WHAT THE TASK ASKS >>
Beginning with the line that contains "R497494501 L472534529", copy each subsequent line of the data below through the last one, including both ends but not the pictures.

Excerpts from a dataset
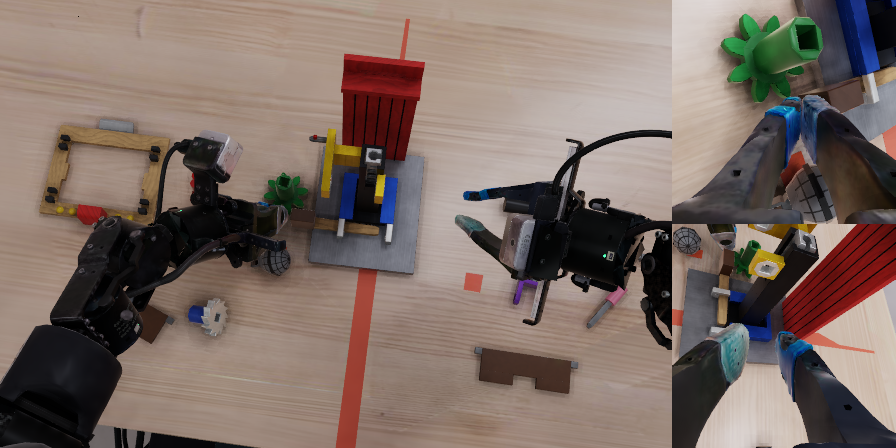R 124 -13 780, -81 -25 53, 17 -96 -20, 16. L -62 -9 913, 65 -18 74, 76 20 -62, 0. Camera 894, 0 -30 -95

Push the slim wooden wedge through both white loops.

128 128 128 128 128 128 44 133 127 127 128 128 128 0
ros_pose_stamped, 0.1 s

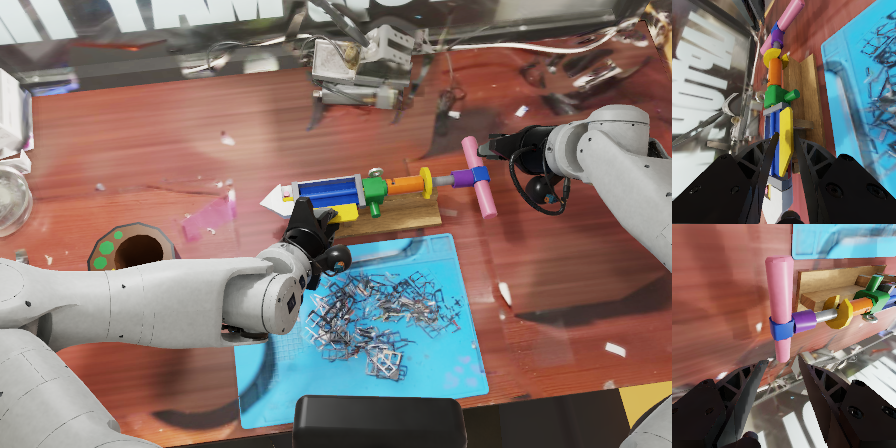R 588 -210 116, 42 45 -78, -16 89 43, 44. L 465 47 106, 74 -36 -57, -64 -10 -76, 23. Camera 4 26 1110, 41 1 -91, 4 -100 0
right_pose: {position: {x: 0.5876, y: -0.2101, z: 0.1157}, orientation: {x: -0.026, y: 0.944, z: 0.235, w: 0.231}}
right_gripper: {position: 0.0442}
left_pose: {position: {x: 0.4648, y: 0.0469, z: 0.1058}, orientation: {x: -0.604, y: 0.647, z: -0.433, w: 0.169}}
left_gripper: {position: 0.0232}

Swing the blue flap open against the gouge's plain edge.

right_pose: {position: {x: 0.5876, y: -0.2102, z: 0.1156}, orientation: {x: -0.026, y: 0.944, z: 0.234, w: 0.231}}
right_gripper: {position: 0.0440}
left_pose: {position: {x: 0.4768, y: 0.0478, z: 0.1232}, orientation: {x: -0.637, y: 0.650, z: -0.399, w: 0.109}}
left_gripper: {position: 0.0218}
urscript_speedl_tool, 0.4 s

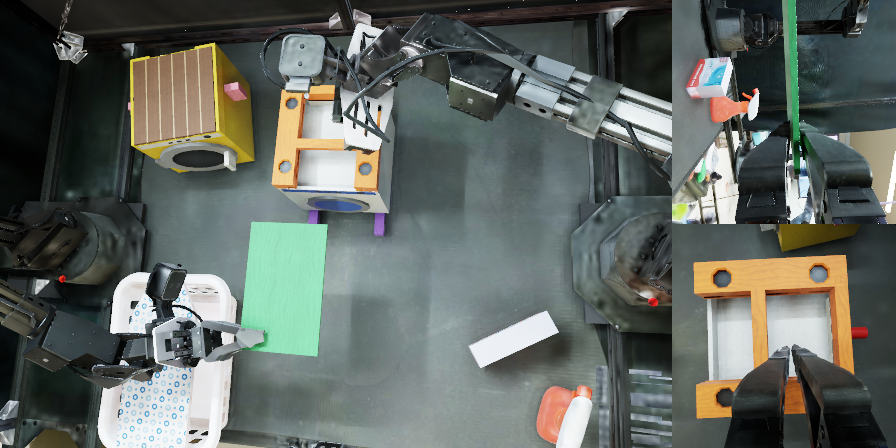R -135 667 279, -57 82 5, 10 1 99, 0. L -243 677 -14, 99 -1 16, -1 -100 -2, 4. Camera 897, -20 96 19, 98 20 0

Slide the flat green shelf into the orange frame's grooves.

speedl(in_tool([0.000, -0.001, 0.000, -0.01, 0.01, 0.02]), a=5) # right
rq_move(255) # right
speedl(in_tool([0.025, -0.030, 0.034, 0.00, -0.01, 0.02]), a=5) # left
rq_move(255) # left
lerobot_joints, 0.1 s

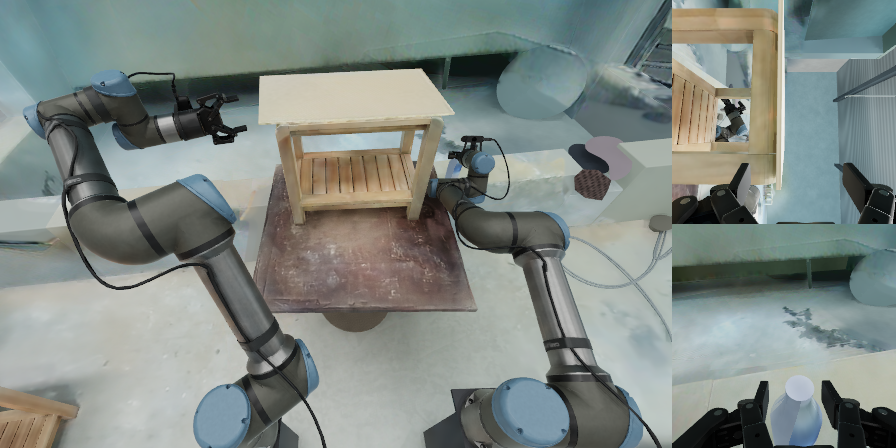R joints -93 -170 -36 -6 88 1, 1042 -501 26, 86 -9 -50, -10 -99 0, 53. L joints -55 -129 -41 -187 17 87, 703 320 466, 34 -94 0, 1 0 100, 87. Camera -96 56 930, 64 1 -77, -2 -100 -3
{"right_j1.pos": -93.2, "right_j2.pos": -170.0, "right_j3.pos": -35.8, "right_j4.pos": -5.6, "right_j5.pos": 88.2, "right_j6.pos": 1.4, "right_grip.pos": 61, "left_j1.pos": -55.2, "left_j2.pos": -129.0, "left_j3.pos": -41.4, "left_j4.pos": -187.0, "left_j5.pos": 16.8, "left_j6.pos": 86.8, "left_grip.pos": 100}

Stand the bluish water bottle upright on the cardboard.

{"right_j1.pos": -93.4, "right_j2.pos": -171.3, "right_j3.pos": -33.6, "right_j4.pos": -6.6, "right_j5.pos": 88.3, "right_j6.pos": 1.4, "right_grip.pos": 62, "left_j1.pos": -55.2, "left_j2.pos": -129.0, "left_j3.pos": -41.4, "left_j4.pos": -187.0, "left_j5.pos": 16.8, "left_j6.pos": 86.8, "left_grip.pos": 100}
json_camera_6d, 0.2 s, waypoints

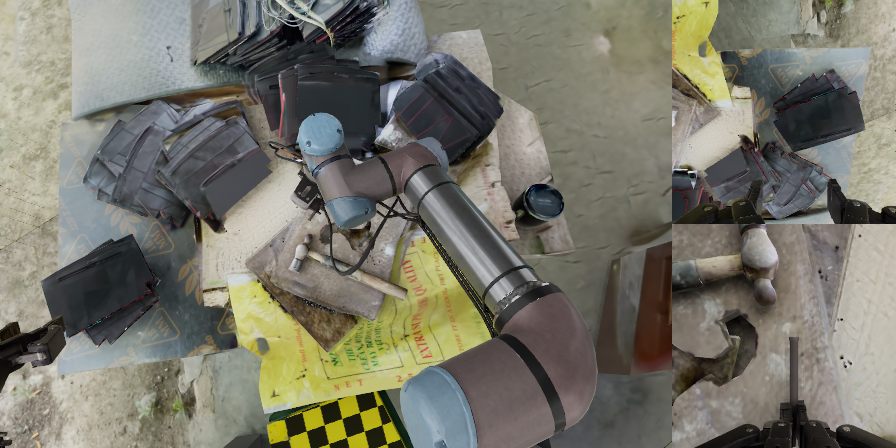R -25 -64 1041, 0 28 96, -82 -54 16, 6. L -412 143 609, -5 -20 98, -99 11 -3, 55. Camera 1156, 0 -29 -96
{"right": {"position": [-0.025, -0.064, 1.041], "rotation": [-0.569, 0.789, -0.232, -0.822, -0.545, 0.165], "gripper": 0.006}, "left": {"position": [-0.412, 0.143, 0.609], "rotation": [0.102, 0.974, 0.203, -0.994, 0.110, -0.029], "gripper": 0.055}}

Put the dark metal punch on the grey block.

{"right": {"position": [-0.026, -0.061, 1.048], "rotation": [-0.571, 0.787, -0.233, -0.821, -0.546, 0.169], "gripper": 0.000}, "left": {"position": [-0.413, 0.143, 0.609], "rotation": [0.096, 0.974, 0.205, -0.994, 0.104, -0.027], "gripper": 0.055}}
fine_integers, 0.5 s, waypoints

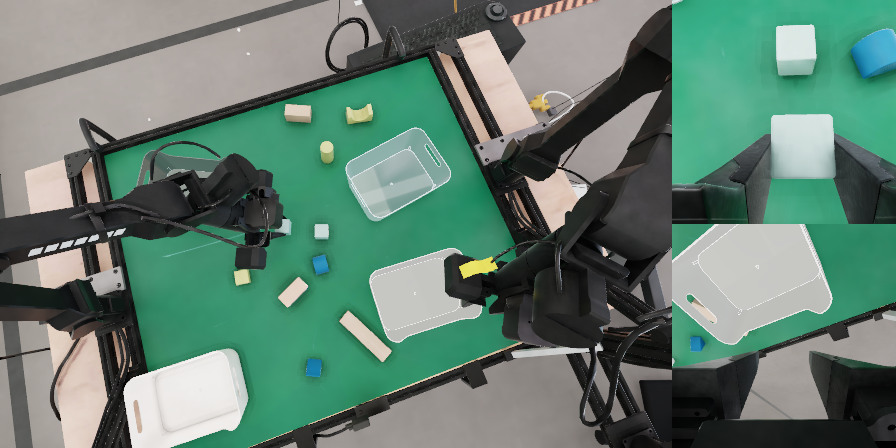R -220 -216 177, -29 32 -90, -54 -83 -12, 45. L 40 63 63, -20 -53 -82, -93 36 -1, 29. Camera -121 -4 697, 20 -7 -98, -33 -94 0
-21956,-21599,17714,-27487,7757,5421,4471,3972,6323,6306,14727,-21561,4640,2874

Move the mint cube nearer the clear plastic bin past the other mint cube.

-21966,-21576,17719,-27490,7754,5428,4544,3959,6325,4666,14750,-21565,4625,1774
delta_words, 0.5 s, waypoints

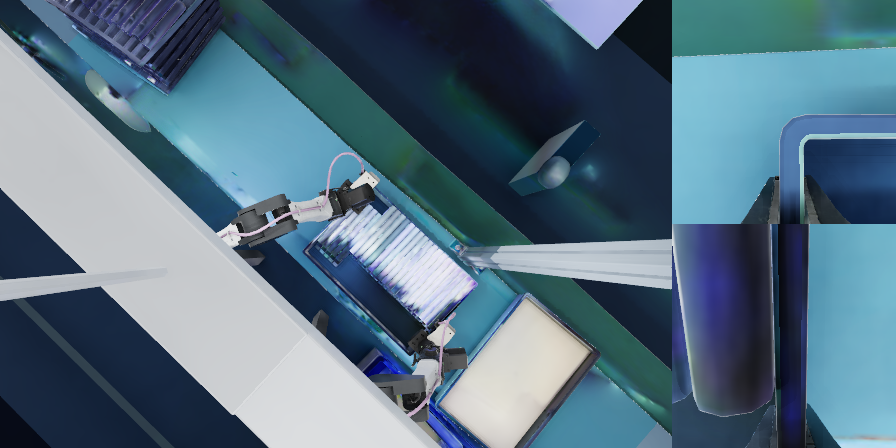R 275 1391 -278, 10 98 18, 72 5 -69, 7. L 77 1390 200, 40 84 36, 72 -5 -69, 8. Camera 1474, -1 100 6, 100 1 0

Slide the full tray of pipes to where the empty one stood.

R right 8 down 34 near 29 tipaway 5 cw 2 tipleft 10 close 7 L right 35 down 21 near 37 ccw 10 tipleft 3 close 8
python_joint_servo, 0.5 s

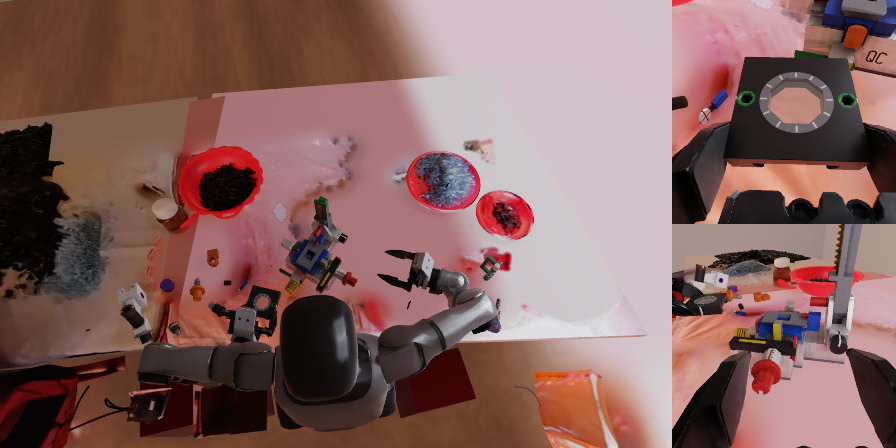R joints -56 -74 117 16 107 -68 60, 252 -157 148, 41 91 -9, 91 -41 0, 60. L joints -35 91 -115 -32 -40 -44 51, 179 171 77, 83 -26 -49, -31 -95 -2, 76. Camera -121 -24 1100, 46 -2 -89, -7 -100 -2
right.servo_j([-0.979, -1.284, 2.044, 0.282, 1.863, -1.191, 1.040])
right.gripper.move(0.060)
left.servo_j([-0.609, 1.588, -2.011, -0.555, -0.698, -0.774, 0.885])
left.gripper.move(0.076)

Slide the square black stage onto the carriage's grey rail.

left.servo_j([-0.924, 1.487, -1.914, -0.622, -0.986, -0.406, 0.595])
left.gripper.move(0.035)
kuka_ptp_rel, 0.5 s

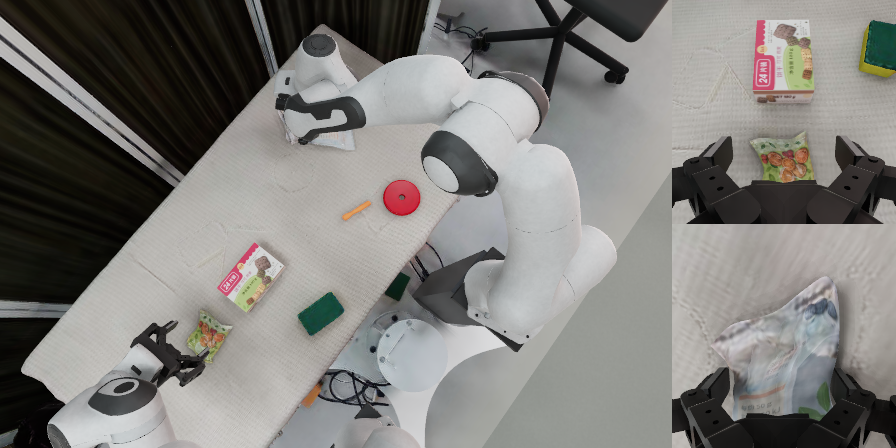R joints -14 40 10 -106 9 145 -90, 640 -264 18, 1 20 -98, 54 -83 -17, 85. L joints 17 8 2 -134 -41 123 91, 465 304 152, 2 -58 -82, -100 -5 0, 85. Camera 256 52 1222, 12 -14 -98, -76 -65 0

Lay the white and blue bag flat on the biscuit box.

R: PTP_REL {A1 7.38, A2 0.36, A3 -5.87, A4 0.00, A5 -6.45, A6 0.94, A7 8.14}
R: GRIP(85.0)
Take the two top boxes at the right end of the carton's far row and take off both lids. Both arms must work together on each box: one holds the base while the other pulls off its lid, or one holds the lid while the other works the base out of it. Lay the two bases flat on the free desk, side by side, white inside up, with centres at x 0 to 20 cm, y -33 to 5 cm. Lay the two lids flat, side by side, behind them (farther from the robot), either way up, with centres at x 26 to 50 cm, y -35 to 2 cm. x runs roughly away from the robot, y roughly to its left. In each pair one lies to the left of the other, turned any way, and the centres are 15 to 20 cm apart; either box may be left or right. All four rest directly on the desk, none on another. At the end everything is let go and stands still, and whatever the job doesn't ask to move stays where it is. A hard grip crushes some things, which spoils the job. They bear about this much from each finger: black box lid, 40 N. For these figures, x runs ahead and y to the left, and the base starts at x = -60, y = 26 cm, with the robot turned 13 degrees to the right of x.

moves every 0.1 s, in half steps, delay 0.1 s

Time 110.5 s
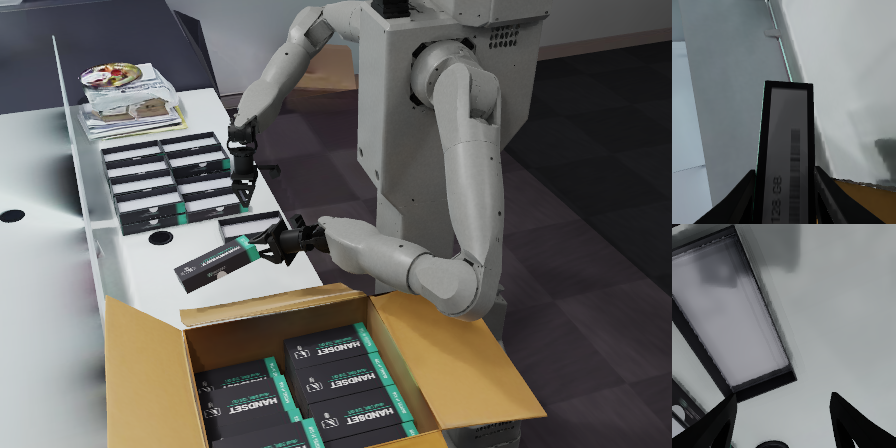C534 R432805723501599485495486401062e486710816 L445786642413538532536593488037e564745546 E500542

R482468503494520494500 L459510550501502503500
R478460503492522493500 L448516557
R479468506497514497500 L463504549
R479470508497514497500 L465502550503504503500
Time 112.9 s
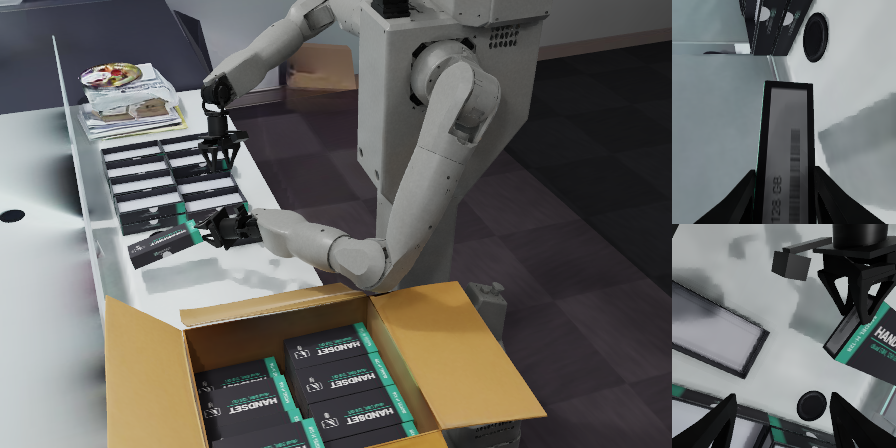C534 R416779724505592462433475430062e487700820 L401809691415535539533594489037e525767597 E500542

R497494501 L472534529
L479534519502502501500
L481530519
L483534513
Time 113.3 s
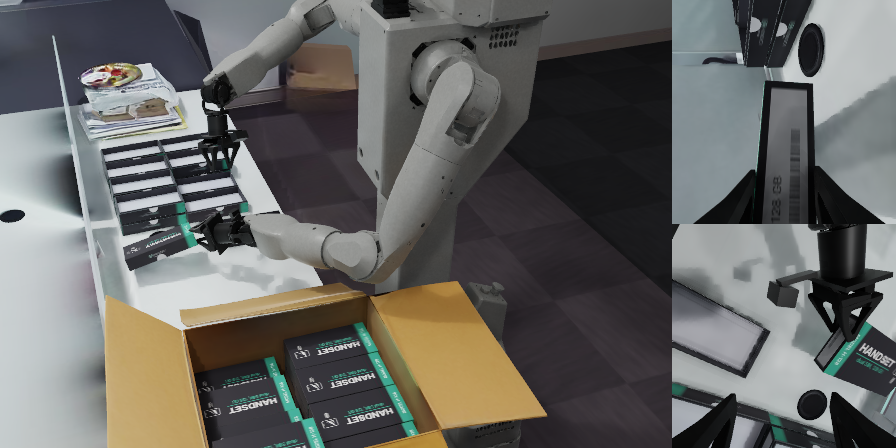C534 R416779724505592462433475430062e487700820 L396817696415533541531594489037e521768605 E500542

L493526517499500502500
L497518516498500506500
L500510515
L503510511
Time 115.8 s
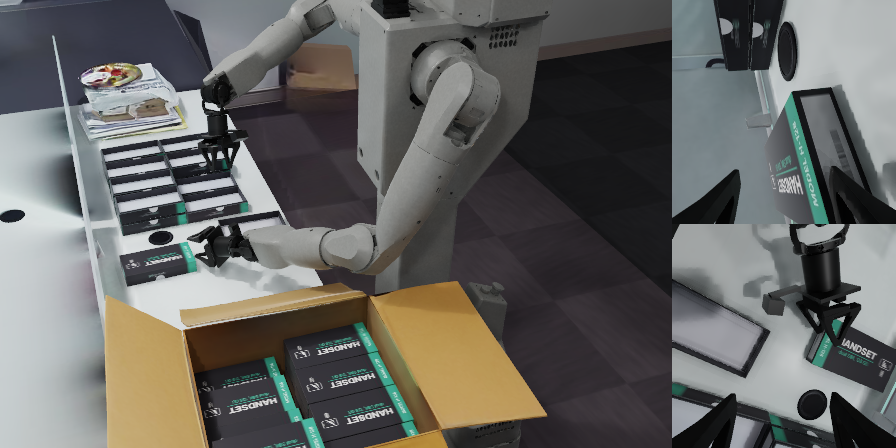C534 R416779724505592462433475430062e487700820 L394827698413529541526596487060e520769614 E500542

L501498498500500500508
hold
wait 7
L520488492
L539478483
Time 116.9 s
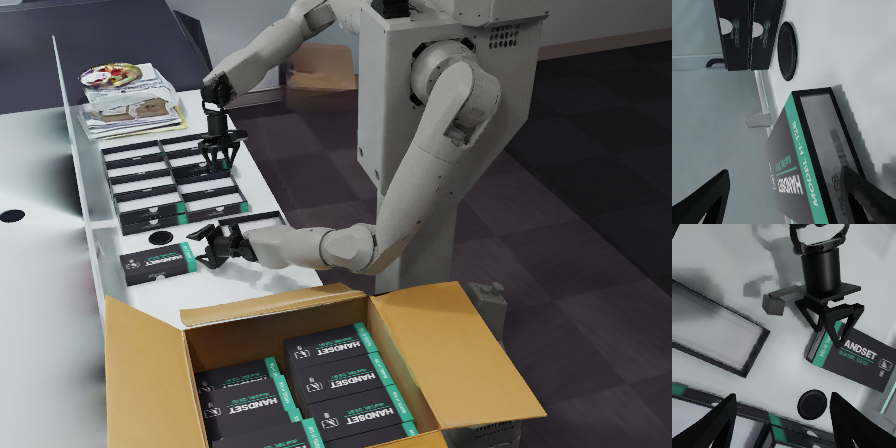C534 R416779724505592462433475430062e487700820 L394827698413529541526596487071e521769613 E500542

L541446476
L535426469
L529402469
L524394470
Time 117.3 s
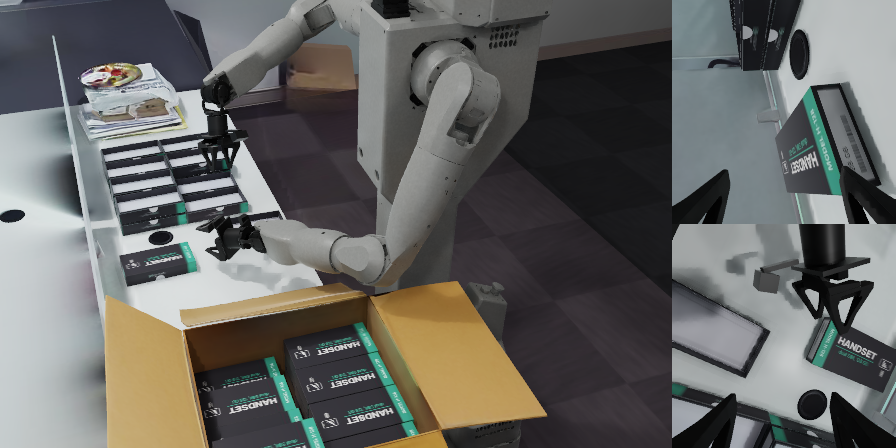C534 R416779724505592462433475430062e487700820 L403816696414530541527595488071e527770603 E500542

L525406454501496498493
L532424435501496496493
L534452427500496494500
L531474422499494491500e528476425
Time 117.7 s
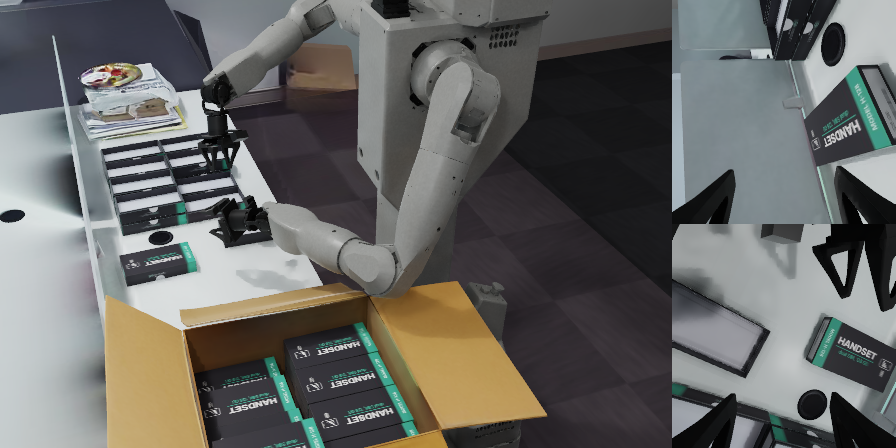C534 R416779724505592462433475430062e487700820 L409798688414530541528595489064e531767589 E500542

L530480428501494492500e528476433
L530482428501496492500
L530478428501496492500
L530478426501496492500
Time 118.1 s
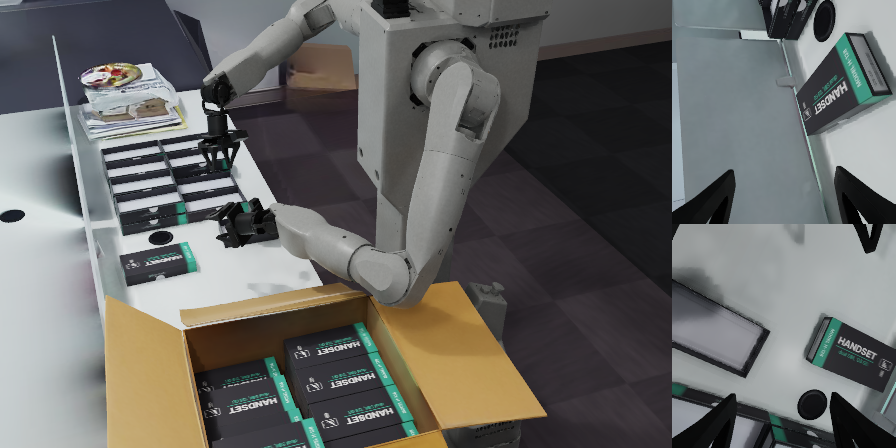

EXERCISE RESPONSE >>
R497494501 L472534529
L479534519502502501500
L481530519
L483534513
Time 113.3 s
C534 R416779724505592462433475430062e487700820 L396817696415533541531594489037e521768605 E500542

L493526517499500502500
L497518516498500506500
L500510515
L503510511
Time 115.8 s
C534 R416779724505592462433475430062e487700820 L394827698413529541526596487060e520769614 E500542

L501498498500500500508
hold
wait 7
L520488492
L539478483
Time 116.9 s
C534 R416779724505592462433475430062e487700820 L394827698413529541526596487071e521769613 E500542

L541446476
L535426469
L529402469
L524394470
Time 117.3 s
C534 R416779724505592462433475430062e487700820 L403816696414530541527595488071e527770603 E500542

L525406454501496498493
L532424435501496496493
L534452427500496494500
L531474422499494491500e528476425
Time 117.7 s
C534 R416779724505592462433475430062e487700820 L409798688414530541528595489064e531767589 E500542

L530480428501494492500e528476433
L530482428501496492500
L530478428501496492500
L530478426501496492500
Time 118.1 s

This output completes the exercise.